Care Coordinator Specialist
4 weeks ago
We are seeking a skilled Care Coordinator Specialist to join our team at Elevance Health. As a key member of our team, you will be responsible for conducting service coordination functions for a defined caseload of individuals in specialized programs. Your primary goal will be to facilitate the Person Centered Planning process, which involves documenting the member's preferences, needs, and self-identified goals. This will include conducting assessments, developing a comprehensive Person Centered Support Plan (PCSP), and interfacing with Medical Directors and participating in interdisciplinary care rounds to support the development of a fully integrated care plan. Additionally, you will engage the member's circle of support and manage the individual's physical health (PH)/behavioral health (BH)/LTSS needs, as required by applicable state law and contract, and federal requirements.
Key Responsibilities:
- Perform face-to-face program assessments using various tools with pre-defined questions to identify members with potential clinical health care needs.
- Apply motivational interviewing techniques for evaluations, coordination, and management of an individual's waiver (such as LTSS/IDD), and BH or PH needs.
- Use tools and pre-defined identification processes to identify members with potential clinical health care needs and coordinate those member's cases with the clinical healthcare management and interdisciplinary team.
- Manage non-clinical needs of members with chronic illnesses, co-morbidities, and/or disabilities to ensure cost-effective and efficient utilization of long-term services and supports.
- Document short and long-term service and support goals in collaboration with the member's chosen care team.
- Identify members that would benefit from an alternative level of service or other waiver programs.
- May serve as a mentor, subject matter expert, or preceptor for new staff, assisting in the formal training of associates, and may be involved in process improvement initiatives.

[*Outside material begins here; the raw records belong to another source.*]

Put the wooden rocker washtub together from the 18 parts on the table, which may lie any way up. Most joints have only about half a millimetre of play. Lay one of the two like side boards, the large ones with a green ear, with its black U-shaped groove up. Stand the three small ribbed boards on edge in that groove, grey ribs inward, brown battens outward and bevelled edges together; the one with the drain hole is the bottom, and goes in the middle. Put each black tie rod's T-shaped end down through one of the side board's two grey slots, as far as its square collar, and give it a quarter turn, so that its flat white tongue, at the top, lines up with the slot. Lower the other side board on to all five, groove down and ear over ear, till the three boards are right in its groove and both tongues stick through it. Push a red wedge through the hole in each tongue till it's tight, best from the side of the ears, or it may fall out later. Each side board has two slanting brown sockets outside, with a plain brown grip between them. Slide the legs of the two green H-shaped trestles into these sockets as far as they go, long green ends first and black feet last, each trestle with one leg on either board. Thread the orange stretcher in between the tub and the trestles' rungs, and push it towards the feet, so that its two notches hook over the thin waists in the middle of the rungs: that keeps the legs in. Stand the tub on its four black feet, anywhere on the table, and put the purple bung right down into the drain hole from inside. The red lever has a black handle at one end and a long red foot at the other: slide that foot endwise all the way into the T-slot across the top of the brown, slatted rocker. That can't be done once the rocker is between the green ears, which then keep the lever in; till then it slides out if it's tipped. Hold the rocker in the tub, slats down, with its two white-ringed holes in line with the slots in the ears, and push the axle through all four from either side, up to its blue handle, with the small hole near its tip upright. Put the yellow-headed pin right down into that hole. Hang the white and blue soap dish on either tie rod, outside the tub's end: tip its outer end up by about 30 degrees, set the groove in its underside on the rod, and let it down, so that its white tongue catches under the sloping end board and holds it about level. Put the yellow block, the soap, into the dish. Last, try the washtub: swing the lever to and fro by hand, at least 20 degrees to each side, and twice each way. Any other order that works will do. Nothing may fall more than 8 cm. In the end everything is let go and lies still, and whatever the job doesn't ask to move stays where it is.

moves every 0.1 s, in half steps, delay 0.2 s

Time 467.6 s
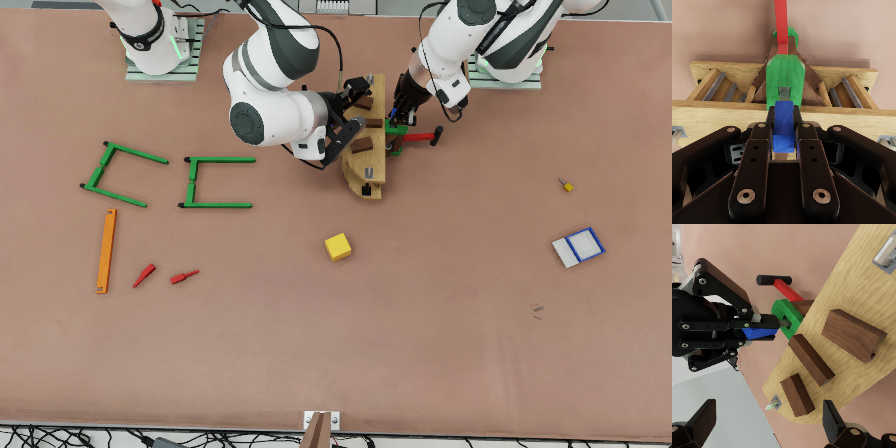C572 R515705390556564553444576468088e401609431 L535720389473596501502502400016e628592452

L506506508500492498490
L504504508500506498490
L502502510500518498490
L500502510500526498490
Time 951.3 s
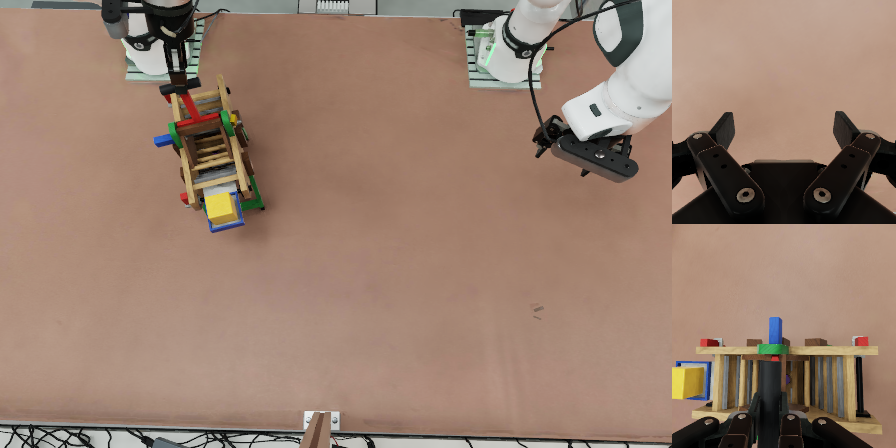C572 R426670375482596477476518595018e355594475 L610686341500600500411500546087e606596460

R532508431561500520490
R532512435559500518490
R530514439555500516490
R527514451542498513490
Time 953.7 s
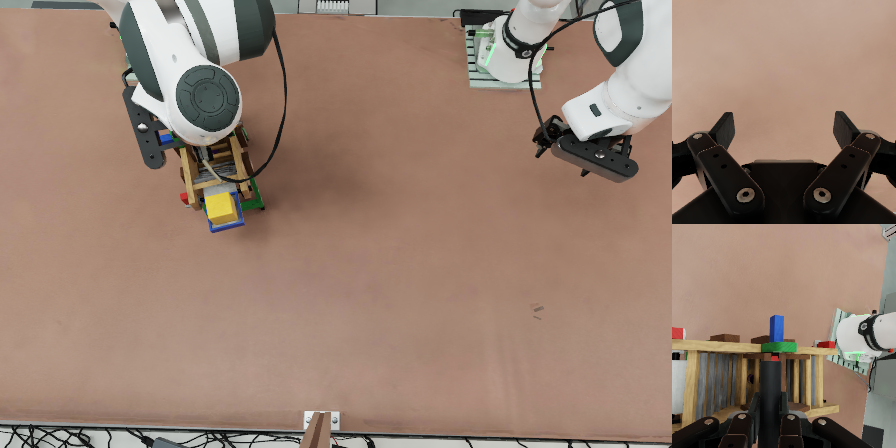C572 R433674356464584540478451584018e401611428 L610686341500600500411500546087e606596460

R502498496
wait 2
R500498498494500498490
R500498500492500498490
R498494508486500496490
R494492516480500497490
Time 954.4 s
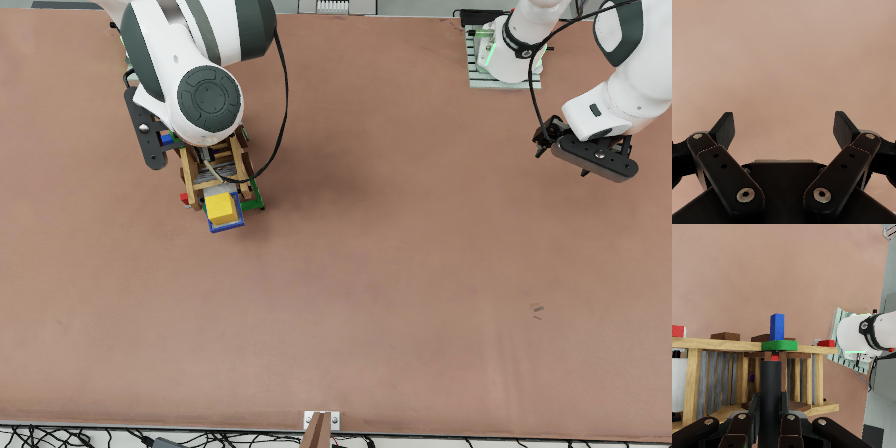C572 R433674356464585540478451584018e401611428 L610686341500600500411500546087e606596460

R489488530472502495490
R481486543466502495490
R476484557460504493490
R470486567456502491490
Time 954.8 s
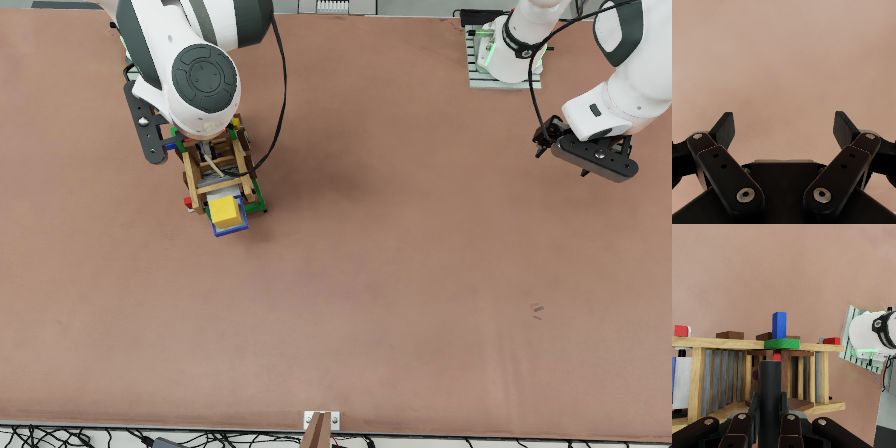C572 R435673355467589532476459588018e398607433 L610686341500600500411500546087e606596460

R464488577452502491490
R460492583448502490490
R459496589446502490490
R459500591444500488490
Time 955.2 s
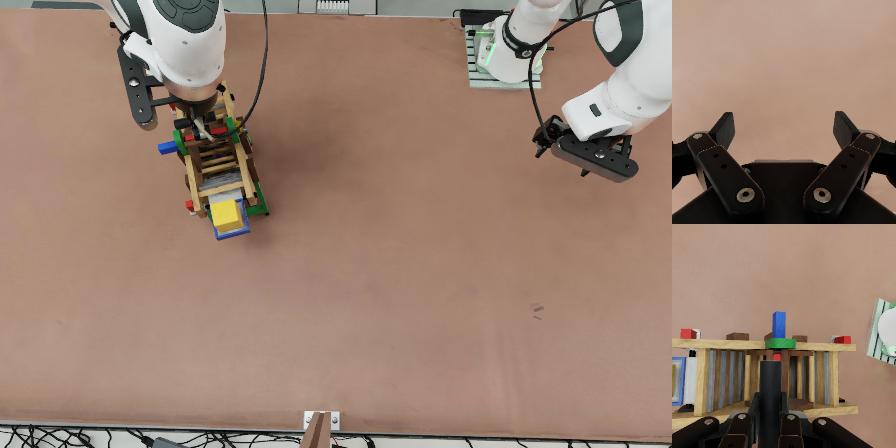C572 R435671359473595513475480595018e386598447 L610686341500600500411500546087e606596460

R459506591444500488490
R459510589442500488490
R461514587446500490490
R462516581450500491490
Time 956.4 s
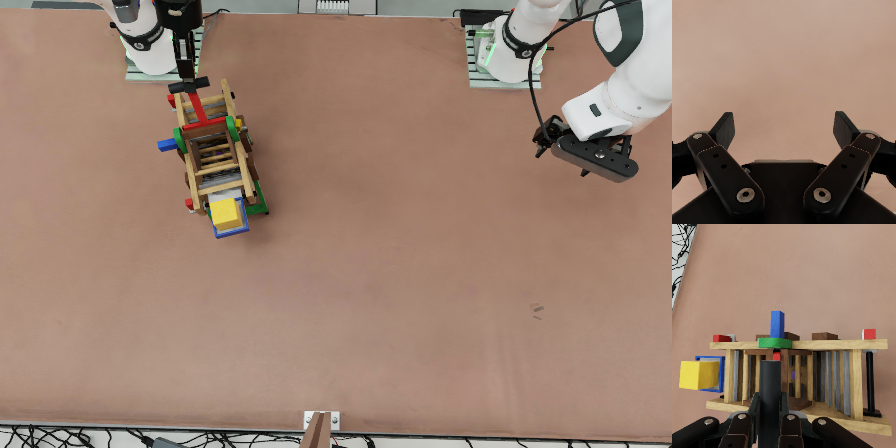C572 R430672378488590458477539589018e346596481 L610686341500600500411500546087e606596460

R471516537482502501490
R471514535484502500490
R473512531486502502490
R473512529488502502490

- Submit utilization/authorization requests to utilization management with documentation supporting and aligning with the individual's care plan.
- Report critical incidents to appropriate internal and external parties, such as state and county agencies (Adult Protective Services, Law Enforcement).
- Assist and participate in appeal or fair hearings, member grievances, appeals, and state audits.
Requirements:
- Requires a BA/BS degree and a minimum of 2 years of experience working with a social work agency; or any combination of education and experience which would provide an equivalent background.
Preferred Skills, Capabilities, and Experiences:
- BA/BS degree field of study in a health care-related field is preferred.
- Specific education, years, and type of experience may be required based upon state law and contract requirements.
- Travels to worksite and other locations as necessary.